In its written reaction to the bill's demise, EHC said the list of lobbyists that vigorously opposed AB 2297 includes the Grocery Manufacturers of America (GMA), the California Paint Council, Kraft Foods, Hershey Food Corp. and the California Manufacturers and Technology Association. Also opposing the bill was a coalition of Mexican candy manufacturers, which suggested AB 2297 presented issues of trade discrimination.

In response to EHC's allegation of “a shameful display of the triumph of Big Food, Big Oil, Big Tobacco and Big Corporate Interests over protecting children's health,” Kuehl said, “Well, I would say that [EHC's] press release is the triumph of big bullshit over reason. That has nothing to do with what happened. I know they're disappointed, but it was a tactical error to amend the bill to say that it covered all candy. I don't care about big business. I'm about protecting consumers.”

Nonetheless, a copy the official Republican Caucus position on AB 2297 provided in lieu of a direct comment by Sen. Jim Battin, a Republican from La Quinta and one of two committee members who voted against the bill, reads, in part, that “establishing a program to regulate imported candy and funding the program using fees collected from paint manufacturers is beyond the scope for which the funds were established. Additionally, the [GMA] believes recent actions undertaken by the U.S. Food and Drug Administration to alert manufacturers, importers, distributors and consumers of imported candy are a more effective and efficient way to identify and remove adulterated candy from distribution.”

Countered Ayala: “All I can tell you is that the lobbyists were very strong. What is it that they have to lose? What makes them so fearful of this bill?”

Ayala added that another bone of contention for the EHC was that once AB 2297 failed to secure the votes needed from the Senate Health Committee, Vargas, as the bill's author, could have requested a reconsideration process, but did not.

“This was a window of opportunity to make [the bill] come back,” Ayala said. “Who's to say maybe it could've passed after all the confusion would have been cleared up.... We are very disappointed that [Vargas] didn't take it to reconsideration.”

Although repeated attempts to reach Vargas for comment proved unsuccessful, Victoria Harris, a legislative assistant for Vargas who worked on the bill, confirmed that time considerations had factored into the decision not to pursue reconsideration at this time, and that Vargas would introduce a new leaded-candy bill next year.

With AB 2297 now dead in the water, EHC plans to focus its efforts on seeking a remedy to the leaded-candy issue through Proposition 65, a law requiring the public to be notified about chemicals known to cause cancer and birth defects.
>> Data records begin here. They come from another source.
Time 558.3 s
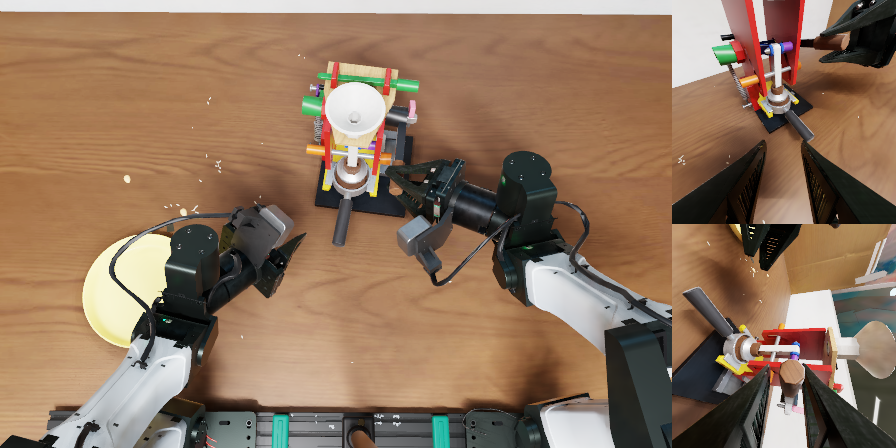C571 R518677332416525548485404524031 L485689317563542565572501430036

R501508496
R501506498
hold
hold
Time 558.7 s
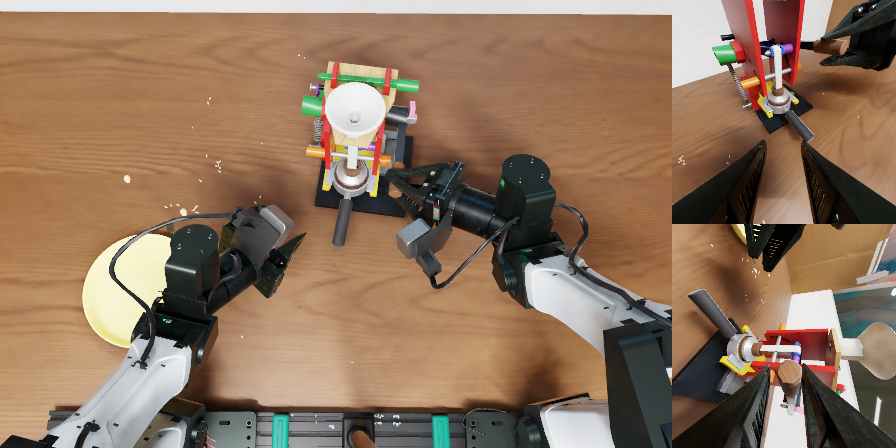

Following a review of the evidence detailed in a document EHC filed last month, the state Attorney General's office, on July 9 in Los Angeles, filed a Prop. 65 lawsuit, which names specific companies that manufacture candies containing a high lead content.

Although Prop. 65 only mandates warning labels, one hope is that, because this case deals with food products, the lawsuit will compel named candy manufacturers to avoid the warning requirement by reformulating their products. The action could also lead to a certification program to ensure the safety of those products.

Ayala said EHC is also spearheading an effort to get parts of AB 2297 reincorporated into another bill before the end of the legislative session, working with Assemblymember John Longville, a Democrat from Rialto who has a bill that could be “gutted and amended” and turned into a leaded-candy bill.

EHC is “not against the Mexican or any candy manufacturers,” Ayala asserted. “We're against the lead that's in either the wrapper or the candy manufacturing process. That needs to change... They know where we stand. It's simple: They can continue to profit, but not at the expense of children's health.”